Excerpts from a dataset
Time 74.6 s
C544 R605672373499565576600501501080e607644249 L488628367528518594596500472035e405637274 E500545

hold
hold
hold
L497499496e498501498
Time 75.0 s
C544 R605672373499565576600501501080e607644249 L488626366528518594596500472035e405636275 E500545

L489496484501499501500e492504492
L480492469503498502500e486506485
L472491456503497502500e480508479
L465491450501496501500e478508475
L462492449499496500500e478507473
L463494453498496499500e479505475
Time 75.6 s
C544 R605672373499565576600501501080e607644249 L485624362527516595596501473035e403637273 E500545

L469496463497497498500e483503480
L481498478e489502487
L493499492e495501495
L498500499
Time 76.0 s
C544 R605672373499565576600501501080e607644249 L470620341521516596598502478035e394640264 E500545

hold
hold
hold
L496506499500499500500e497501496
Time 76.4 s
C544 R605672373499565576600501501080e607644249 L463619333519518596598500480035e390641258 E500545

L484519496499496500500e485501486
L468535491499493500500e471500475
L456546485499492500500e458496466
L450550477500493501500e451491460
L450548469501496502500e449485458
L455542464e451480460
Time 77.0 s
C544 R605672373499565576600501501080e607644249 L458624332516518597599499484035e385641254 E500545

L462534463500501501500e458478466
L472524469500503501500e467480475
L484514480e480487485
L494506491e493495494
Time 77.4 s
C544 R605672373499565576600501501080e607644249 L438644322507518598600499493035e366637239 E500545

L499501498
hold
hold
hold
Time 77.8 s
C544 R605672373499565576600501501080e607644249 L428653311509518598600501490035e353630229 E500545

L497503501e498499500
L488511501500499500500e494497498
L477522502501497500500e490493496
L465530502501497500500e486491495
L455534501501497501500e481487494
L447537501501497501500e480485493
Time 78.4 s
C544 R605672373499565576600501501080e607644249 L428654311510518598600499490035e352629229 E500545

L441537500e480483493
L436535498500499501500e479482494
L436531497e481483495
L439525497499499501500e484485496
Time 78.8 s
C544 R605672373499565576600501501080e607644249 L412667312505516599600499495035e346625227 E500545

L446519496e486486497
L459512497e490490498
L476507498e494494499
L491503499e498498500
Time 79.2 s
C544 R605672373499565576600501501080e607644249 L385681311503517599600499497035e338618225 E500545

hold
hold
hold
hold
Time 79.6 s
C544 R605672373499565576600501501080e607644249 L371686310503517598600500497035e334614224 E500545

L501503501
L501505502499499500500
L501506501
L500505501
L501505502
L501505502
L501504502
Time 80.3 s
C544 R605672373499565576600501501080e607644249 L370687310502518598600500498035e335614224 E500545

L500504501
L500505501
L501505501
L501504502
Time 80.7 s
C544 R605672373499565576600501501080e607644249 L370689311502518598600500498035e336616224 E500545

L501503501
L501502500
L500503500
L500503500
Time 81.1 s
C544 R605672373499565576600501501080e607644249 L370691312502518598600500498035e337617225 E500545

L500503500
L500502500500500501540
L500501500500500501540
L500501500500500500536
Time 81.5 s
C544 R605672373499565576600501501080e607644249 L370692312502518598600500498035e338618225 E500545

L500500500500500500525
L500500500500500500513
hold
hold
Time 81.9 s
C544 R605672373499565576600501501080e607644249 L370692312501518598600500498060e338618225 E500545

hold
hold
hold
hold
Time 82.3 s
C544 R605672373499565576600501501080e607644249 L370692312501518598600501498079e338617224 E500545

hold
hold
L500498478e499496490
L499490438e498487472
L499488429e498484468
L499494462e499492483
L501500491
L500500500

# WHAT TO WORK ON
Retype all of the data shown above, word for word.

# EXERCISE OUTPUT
Time 74.6 s
C544 R605672373499565576600501501080e607644249 L488628367528518594596500472035e405637274 E500545

hold
hold
hold
L497499496e498501498
Time 75.0 s
C544 R605672373499565576600501501080e607644249 L488626366528518594596500472035e405636275 E500545

L489496484501499501500e492504492
L480492469503498502500e486506485
L472491456503497502500e480508479
L465491450501496501500e478508475
L462492449499496500500e478507473
L463494453498496499500e479505475
Time 75.6 s
C544 R605672373499565576600501501080e607644249 L485624362527516595596501473035e403637273 E500545

L469496463497497498500e483503480
L481498478e489502487
L493499492e495501495
L498500499
Time 76.0 s
C544 R605672373499565576600501501080e607644249 L470620341521516596598502478035e394640264 E500545

hold
hold
hold
L496506499500499500500e497501496
Time 76.4 s
C544 R605672373499565576600501501080e607644249 L463619333519518596598500480035e390641258 E500545

L484519496499496500500e485501486
L468535491499493500500e471500475
L456546485499492500500e458496466
L450550477500493501500e451491460
L450548469501496502500e449485458
L455542464e451480460
Time 77.0 s
C544 R605672373499565576600501501080e607644249 L458624332516518597599499484035e385641254 E500545

L462534463500501501500e458478466
L472524469500503501500e467480475
L484514480e480487485
L494506491e493495494
Time 77.4 s
C544 R605672373499565576600501501080e607644249 L438644322507518598600499493035e366637239 E500545

L499501498
hold
hold
hold
Time 77.8 s
C544 R605672373499565576600501501080e607644249 L428653311509518598600501490035e353630229 E500545

L497503501e498499500
L488511501500499500500e494497498
L477522502501497500500e490493496
L465530502501497500500e486491495
L455534501501497501500e481487494
L447537501501497501500e480485493
Time 78.4 s
C544 R605672373499565576600501501080e607644249 L428654311510518598600499490035e352629229 E500545

L441537500e480483493
L436535498500499501500e479482494
L436531497e481483495
L439525497499499501500e484485496
Time 78.8 s
C544 R605672373499565576600501501080e607644249 L412667312505516599600499495035e346625227 E500545

L446519496e486486497
L459512497e490490498
L476507498e494494499
L491503499e498498500
Time 79.2 s
C544 R605672373499565576600501501080e607644249 L385681311503517599600499497035e338618225 E500545

hold
hold
hold
hold
Time 79.6 s
C544 R605672373499565576600501501080e607644249 L371686310503517598600500497035e334614224 E500545

L501503501
L501505502499499500500
L501506501
L500505501
L501505502
L501505502
L501504502
Time 80.3 s
C544 R605672373499565576600501501080e607644249 L370687310502518598600500498035e335614224 E500545

L500504501
L500505501
L501505501
L501504502
Time 80.7 s
C544 R605672373499565576600501501080e607644249 L370689311502518598600500498035e336616224 E500545

L501503501
L501502500
L500503500
L500503500
Time 81.1 s
C544 R605672373499565576600501501080e607644249 L370691312502518598600500498035e337617225 E500545

L500503500
L500502500500500501540
L500501500500500501540
L500501500500500500536
Time 81.5 s
C544 R605672373499565576600501501080e607644249 L370692312502518598600500498035e338618225 E500545

L500500500500500500525
L500500500500500500513
hold
hold
Time 81.9 s
C544 R605672373499565576600501501080e607644249 L370692312501518598600500498060e338618225 E500545

hold
hold
hold
hold
Time 82.3 s
C544 R605672373499565576600501501080e607644249 L370692312501518598600501498079e338617224 E500545

hold
hold
L500498478e499496490
L499490438e498487472
L499488429e498484468
L499494462e499492483
L501500491
L500500500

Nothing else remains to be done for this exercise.